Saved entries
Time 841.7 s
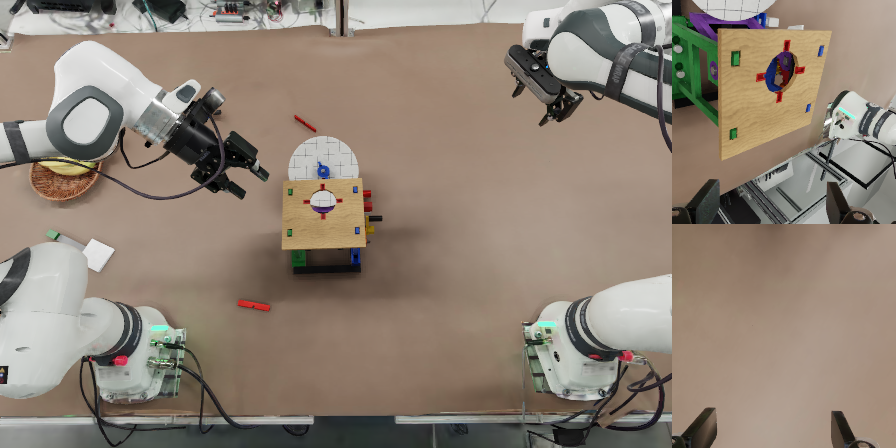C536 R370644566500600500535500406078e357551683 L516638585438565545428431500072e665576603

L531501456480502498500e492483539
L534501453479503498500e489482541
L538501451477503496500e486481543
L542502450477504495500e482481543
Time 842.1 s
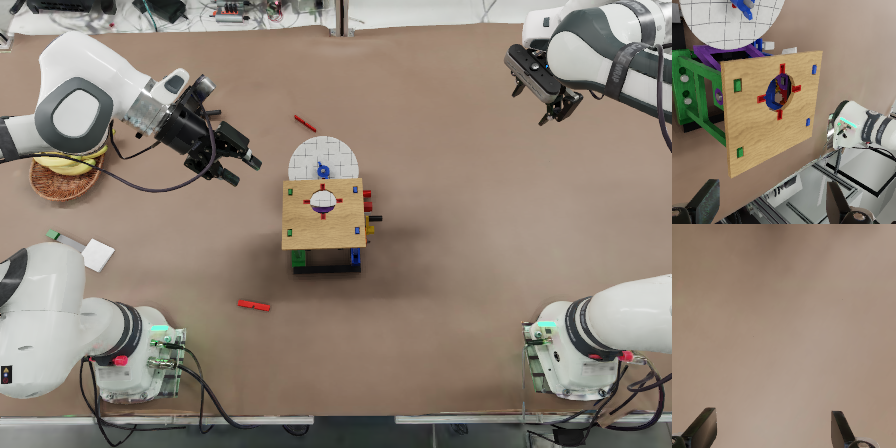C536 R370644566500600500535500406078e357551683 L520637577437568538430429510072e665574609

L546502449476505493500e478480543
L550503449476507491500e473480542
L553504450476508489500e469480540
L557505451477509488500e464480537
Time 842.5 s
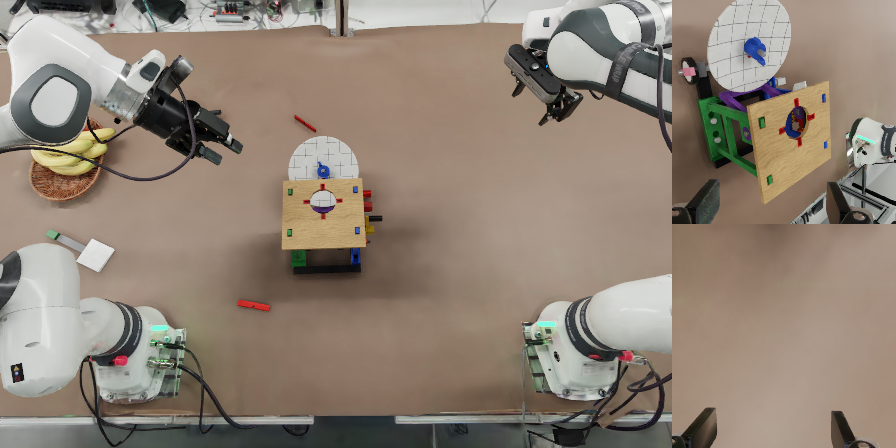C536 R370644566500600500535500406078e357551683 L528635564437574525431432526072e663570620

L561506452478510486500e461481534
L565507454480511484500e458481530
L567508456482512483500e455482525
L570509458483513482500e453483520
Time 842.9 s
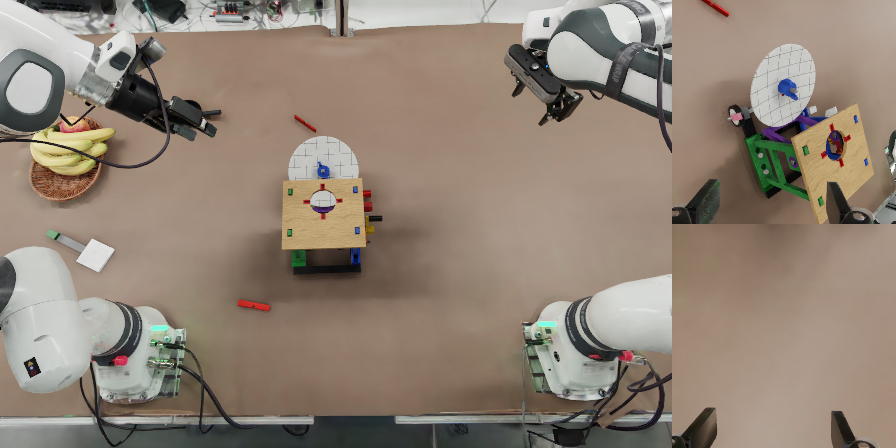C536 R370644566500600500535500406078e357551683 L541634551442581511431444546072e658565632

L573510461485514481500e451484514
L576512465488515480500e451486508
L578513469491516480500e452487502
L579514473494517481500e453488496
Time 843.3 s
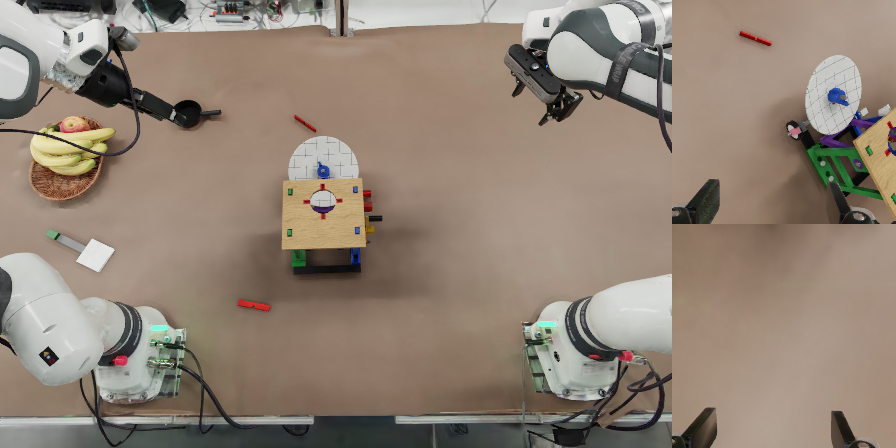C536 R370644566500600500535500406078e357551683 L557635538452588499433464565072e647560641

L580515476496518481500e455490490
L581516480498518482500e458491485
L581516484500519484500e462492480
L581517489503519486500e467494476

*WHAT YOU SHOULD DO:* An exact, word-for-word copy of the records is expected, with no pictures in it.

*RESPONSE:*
Time 841.7 s
C536 R370644566500600500535500406078e357551683 L516638585438565545428431500072e665576603

L531501456480502498500e492483539
L534501453479503498500e489482541
L538501451477503496500e486481543
L542502450477504495500e482481543
Time 842.1 s
C536 R370644566500600500535500406078e357551683 L520637577437568538430429510072e665574609

L546502449476505493500e478480543
L550503449476507491500e473480542
L553504450476508489500e469480540
L557505451477509488500e464480537
Time 842.5 s
C536 R370644566500600500535500406078e357551683 L528635564437574525431432526072e663570620

L561506452478510486500e461481534
L565507454480511484500e458481530
L567508456482512483500e455482525
L570509458483513482500e453483520
Time 842.9 s
C536 R370644566500600500535500406078e357551683 L541634551442581511431444546072e658565632

L573510461485514481500e451484514
L576512465488515480500e451486508
L578513469491516480500e452487502
L579514473494517481500e453488496
Time 843.3 s
C536 R370644566500600500535500406078e357551683 L557635538452588499433464565072e647560641

L580515476496518481500e455490490
L581516480498518482500e458491485
L581516484500519484500e462492480
L581517489503519486500e467494476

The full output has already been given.